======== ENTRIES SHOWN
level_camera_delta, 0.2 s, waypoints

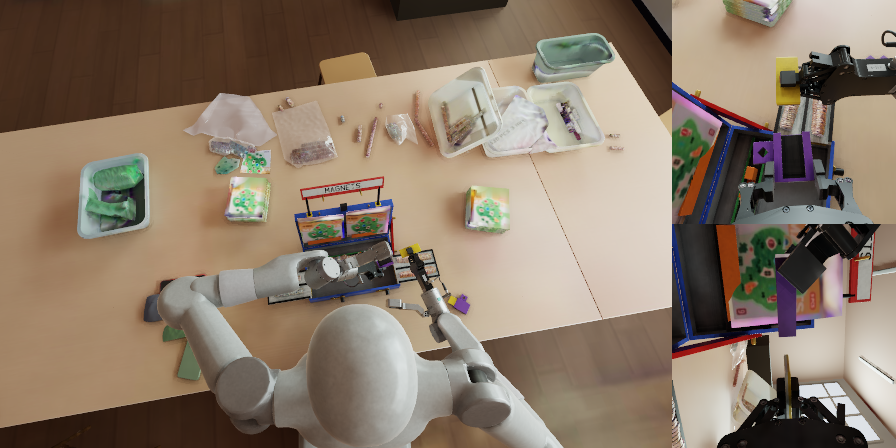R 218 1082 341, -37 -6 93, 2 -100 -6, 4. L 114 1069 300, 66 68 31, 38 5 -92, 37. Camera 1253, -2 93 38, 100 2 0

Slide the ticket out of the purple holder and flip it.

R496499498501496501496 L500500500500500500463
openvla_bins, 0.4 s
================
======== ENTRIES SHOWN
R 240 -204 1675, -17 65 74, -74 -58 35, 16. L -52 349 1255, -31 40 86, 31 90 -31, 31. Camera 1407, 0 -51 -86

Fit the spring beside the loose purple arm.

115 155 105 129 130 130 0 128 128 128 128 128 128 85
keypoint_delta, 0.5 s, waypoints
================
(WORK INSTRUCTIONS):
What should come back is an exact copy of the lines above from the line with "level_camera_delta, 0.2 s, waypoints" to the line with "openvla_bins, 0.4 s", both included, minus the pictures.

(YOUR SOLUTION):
level_camera_delta, 0.2 s, waypoints

R 218 1082 341, -37 -6 93, 2 -100 -6, 4. L 114 1069 300, 66 68 31, 38 5 -92, 37. Camera 1253, -2 93 38, 100 2 0

Slide the ticket out of the purple holder and flip it.

R496499498501496501496 L500500500500500500463
openvla_bins, 0.4 s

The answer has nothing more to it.